Local 12 was happy to re-onboard, but Thomas said the link to complete this process was often unavailable when he tried to share it with Local 12 members, which left them in a lurch. 

“We were worried that if we got a larger labor call, we wouldn’t be able to fill it with the re-onboarding process taking so long. Because it takes upwards of two weeks for the background and security checks, and a lot of times, we don’t get the labor calls until, at best, maybe a week before. That puts us in a bind,” Thomas said. “OSU HR had been trying to put up the onboarding link, and sometimes it worked, but a lot of times it didn’t. So, they’d put it up, take it down, put it up, take it down. This happened multiple times.”

The issue was so pervasive that Local 12 offered a temporary fix: OSU could instead use Local 12’s payroll service, the Theatrical Payroll Service of Central Ohio (TPSCO).  This allowed the union to open its full roster of workers to Ohio State, including those who had not yet been able to complete the onboarding process. “Let’s say you have a 10-person call. Five of the people are directly onboarded with OSU. … The other five people are not onboarded with OSU, but they get funneled through TPSCO,” Thomas said. “We operated that way for over two years with no issues.” 

That is, until the “Paw Patrol” show. On Feb. 12, two days before load in and set up for the show, Local 12 received notice that OSU would no longer allow the use of TPSCO. Combined with the inability to onboard as needed, Local 12 was rendered unable to fill the labor call for 37 stagehands. 

Ohio State didn’t respond to specific emailed questions about the availability of the onboarding link or the decision to no longer utilize TPSCO, with university spokesperson Ben Johnson instead providing a statement that read, “Ohio State employee stagehands are IATSE members. In cases where not enough university employees signed up to work, the university works with an approved external vendor to fill the vacancies.” 

In an internal email obtained by Matter News, OSU’s Head of Finance and Administration explained the situation to employees at the Wex, writing, “The Wexner Center (WCA) must use Ohio State University (OSU) employees or contracted workers through an external approved vendor to support our performances and other related events. WCA reached out to OSU employees first to fill this call, and not enough employees signed up (as they are casual employees and not required to work any given show).” 

On the same day Local 12 was told OSU would no longer use TPSCO, Thomas said he learned the university had already placed a call to B.A.S.H. LLC, a non-union labor provider out of Cincinnati that occasionally supplements work at the Schottenstein Center. This is important context, Thomas said, because IATSE Local 12 helped to organize the workers at the Schott, and the union vote closed on Tuesday, Feb. 11 – just one day before the labor call for “Paw Patrol.”

Thomas said organizing effort at the Schott began in 2023, and the card collection was filed with the State Employee Relations Board (SERB) in November of that year with workers voting 44-27 in favor of unionizing. The bargaining unit would cover 106 employees at the Schott whose work falls under the IATSE umbrella. 

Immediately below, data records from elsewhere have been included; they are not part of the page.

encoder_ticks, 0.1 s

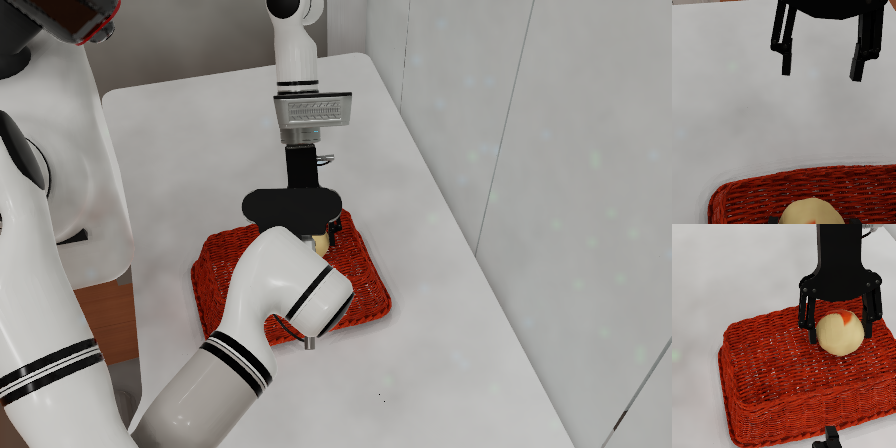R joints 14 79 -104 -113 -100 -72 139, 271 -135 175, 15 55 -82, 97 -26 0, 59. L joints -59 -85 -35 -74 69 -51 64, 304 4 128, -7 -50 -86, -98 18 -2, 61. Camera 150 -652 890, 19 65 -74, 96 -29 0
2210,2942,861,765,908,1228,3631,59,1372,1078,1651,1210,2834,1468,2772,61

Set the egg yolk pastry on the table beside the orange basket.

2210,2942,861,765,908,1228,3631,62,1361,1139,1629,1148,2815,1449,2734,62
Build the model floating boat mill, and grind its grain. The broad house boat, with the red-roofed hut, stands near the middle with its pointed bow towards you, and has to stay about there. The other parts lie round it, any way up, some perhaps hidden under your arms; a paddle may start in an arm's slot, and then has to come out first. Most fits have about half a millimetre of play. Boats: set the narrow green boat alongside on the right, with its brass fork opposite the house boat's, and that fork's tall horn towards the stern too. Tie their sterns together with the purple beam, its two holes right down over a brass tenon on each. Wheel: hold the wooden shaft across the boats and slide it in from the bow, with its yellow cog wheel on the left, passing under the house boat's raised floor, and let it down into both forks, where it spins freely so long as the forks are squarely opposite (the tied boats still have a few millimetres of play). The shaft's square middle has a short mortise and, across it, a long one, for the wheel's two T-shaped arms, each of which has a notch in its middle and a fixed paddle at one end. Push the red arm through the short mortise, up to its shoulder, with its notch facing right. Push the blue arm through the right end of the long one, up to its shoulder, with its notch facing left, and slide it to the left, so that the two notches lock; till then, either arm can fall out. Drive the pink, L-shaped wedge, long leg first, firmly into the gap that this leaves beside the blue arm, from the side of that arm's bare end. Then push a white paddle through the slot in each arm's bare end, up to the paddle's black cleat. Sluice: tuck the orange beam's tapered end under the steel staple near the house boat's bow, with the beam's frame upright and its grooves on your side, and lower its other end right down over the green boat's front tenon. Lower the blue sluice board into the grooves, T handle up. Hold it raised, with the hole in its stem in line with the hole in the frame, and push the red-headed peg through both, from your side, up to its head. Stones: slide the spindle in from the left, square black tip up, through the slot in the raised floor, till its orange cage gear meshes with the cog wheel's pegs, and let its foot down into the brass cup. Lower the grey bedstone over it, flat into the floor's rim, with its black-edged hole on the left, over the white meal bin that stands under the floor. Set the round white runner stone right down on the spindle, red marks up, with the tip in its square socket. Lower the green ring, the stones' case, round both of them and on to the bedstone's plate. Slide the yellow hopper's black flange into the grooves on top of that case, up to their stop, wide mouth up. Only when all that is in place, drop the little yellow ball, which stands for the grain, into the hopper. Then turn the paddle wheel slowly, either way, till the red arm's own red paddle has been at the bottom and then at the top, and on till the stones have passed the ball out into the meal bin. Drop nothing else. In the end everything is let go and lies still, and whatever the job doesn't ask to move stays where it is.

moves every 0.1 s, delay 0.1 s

“Our agreement with Wexner Center for the Arts is one of our oldest and most long-standing agreements,” Thomas said. “For them to pull this feels retaliatory for the Schott.” 

While non-union labor providers might save a client money, they do so by paying employees less, not offering benefits – no retirement or healthcare – and sometimes even giving the workers a 1099, which makes them responsible for their own taxes. “I can’t tell you how many calls I’ve gotten over the years from stagehands getting screwed on their taxes,” said Thomas, who added that these non-union laborers typically aren’t covered by worker’s compensation if they get injured on the job. “And a lot of these people don’t have $500 for an ER visit.” 

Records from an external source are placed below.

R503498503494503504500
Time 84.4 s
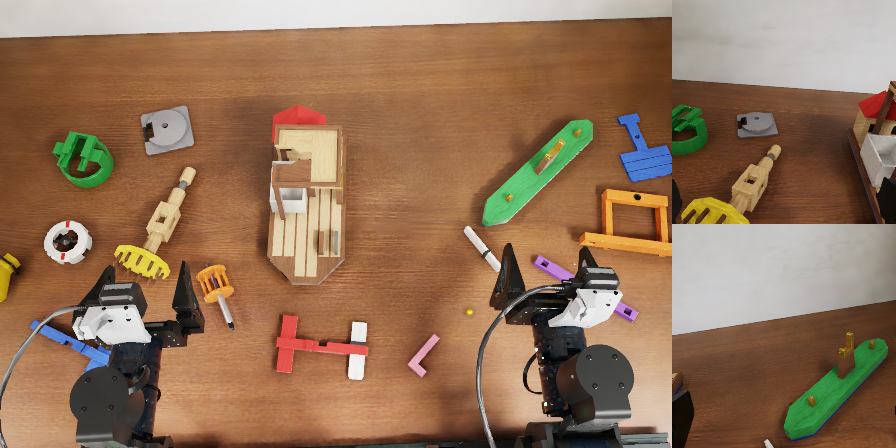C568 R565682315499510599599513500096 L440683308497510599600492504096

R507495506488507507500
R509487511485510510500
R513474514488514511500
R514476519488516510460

Despite the turbulent recent experience, Thomas said IATSE Local 12 wants to continue its relationship with the Wex and OSU, and that the demonstration outside of Mershon Auditorium on “Paw Patrol” weekend was an informational picket to raise public awareness and not a formal strike or work stoppage. Having just celebrated 30 years with IATSE Local 12 – more than half of his life – he hopes it won’t have to come to that.